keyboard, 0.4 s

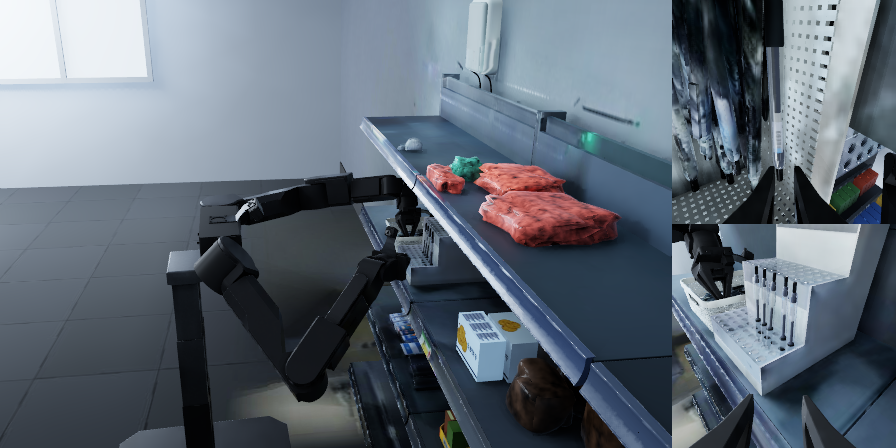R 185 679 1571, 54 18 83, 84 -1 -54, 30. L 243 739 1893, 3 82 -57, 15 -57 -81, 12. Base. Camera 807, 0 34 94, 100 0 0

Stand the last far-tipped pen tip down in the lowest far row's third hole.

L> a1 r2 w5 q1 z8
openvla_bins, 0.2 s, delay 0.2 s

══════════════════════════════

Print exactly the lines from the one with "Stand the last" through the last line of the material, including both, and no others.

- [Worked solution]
Stand the last far-tipped pen tip down in the lowest far row's third hole.

L> a1 r2 w5 q1 z8
openvla_bins, 0.2 s, delay 0.2 s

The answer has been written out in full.